Nun hat es leider der konservative Staatspräsidenten in der Hand, ob das Land monatelang in Instabilität verharrt. Das wäre der Fall, wenn er heute seinen Parteikollegen Coelho mit der Regierungsbildung banner-aderebeauftragt. Denn der hat keinerlei Chance, eine Parlamentsmehrheit zu schmieden. Sein Programm würde von der linken Mehrheit abgelehnt, weshalb es zu Neuwahlen käme. Da die nicht vor Mai 2016 stattfinden könnten, droht dem Krisenland eine instabile Phase, wenn der Staatschef die Parteiinteressen über die Interessen des Landes stellt. Costa appellierte an Cavaco, keine Versuche zu starten, die „keine Möglichkeit auf eine Parlamentsmehrheit haben“. Auch die Linksblock-Chefin Catarina Martins sprach von einem „Zeitverlust“ und kündigte an, dass ein stabiles Abkommen in wenigen Tagen vereinbart werde. Die Widersprüche seien ausgeräumt, um dafür zu sorgen, dass die Rechtsregierung Geschichte sei.

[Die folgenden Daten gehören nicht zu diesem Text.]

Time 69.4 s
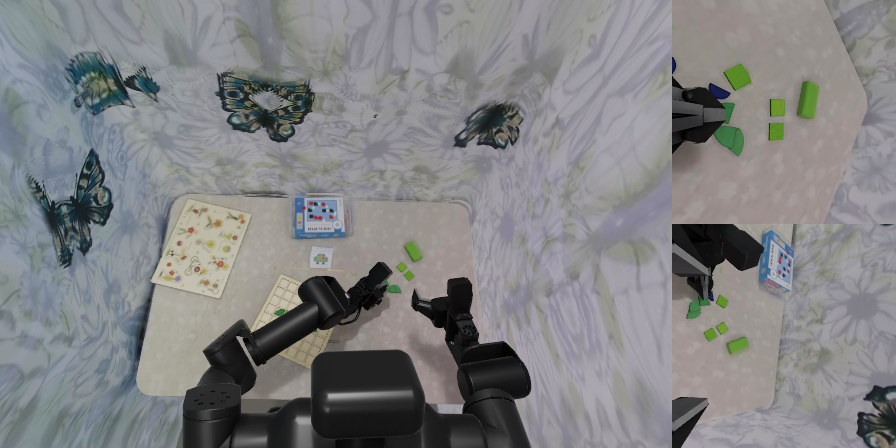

Das Gerangel um die Regierung findet vor dem Hintergrund statt, dass an den Bilanzen und der realen finanziellen Lage des Landes gezweifelt wird. Es gibt Hinweise, dass die konservative Regierung die Bilanzen aufgehübscht hat und die Lage deutlich schlechter als ohnehin erwartet ist. Zwar wurde dies von der Regierung dementiert, doch der Verdacht wird dadurch bestärkt, dass nun auch die EU-Kommission einen Rüffel ausgesprochen hat. Die Konservativen haben nicht, wie vereinbart, bis zum 15. Oktober einen Budgetentwurf für 2016 nach Brüssel geschickt. Coelho hatte sich geweigert und damit argumentiert, dass sei die Aufgabe der neuen Regierung. Das Letzte, was das Land in dieser Lage nun gebrauchen kann, ist eine instabile Lage. Die würde es wieder ins Fadenkreuz von Spekulanten bringen und die Risikoaufschläge würden wieder steigen. Die enormen Schuldenstände würden dann schnell unbezahlbar. Man darf gespannt sein, wie der Staatspräsident agiert, ob er die rücksichtslose Zerstörung ganzer Länder ebenso mitmacht wie andere Machteliten aus Kreisen der Westoligarchie, Bilderberger, Transatlantiker usw.